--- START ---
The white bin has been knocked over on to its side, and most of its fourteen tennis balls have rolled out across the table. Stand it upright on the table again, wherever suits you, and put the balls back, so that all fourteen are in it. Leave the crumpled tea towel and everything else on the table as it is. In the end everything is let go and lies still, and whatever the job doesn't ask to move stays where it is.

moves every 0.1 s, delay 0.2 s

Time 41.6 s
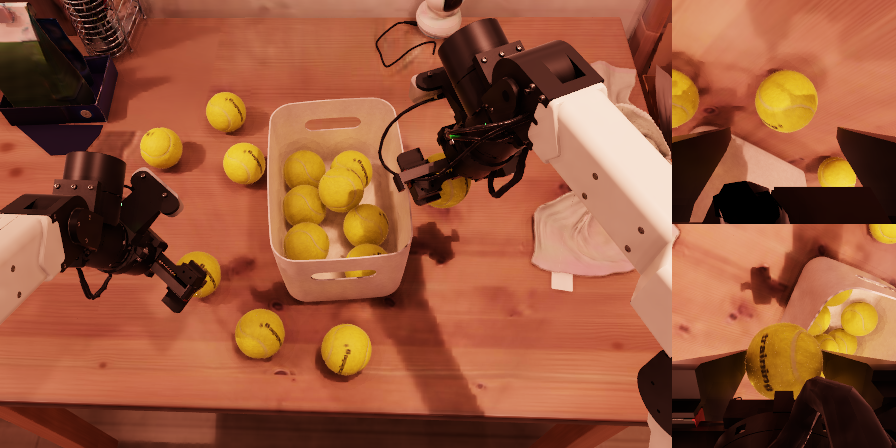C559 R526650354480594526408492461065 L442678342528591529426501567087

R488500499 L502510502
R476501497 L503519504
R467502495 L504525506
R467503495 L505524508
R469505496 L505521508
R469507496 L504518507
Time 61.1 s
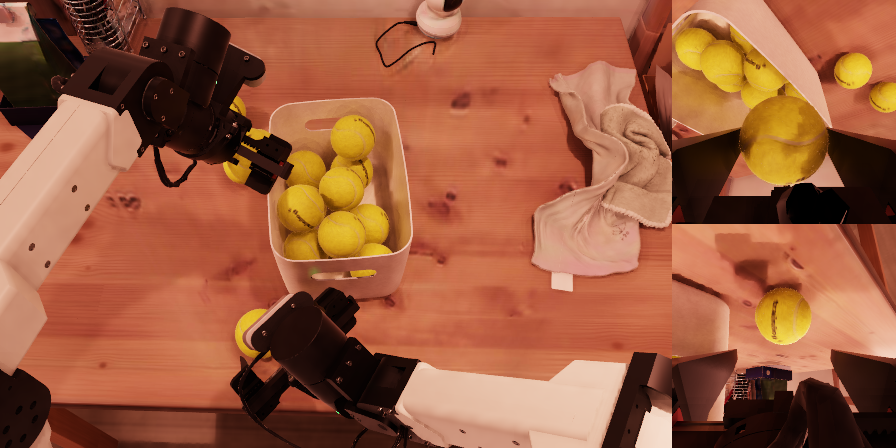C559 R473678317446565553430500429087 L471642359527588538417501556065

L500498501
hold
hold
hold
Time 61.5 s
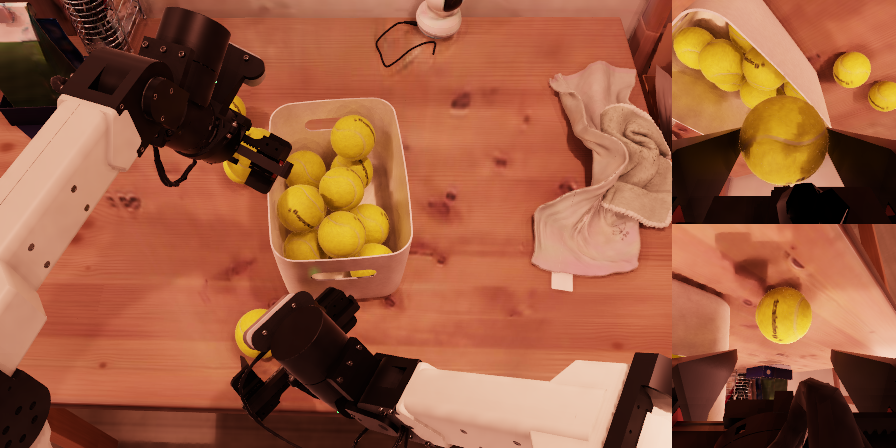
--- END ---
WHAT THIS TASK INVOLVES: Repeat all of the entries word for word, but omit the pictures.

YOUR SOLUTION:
The white bin has been knocked over on to its side, and most of its fourteen tennis balls have rolled out across the table. Stand it upright on the table again, wherever suits you, and put the balls back, so that all fourteen are in it. Leave the crumpled tea towel and everything else on the table as it is. In the end everything is let go and lies still, and whatever the job doesn't ask to move stays where it is.

moves every 0.1 s, delay 0.2 s

Time 41.6 s
C559 R526650354480594526408492461065 L442678342528591529426501567087

R488500499 L502510502
R476501497 L503519504
R467502495 L504525506
R467503495 L505524508
R469505496 L505521508
R469507496 L504518507
Time 61.1 s
C559 R473678317446565553430500429087 L471642359527588538417501556065

L500498501
hold
hold
hold
Time 61.5 s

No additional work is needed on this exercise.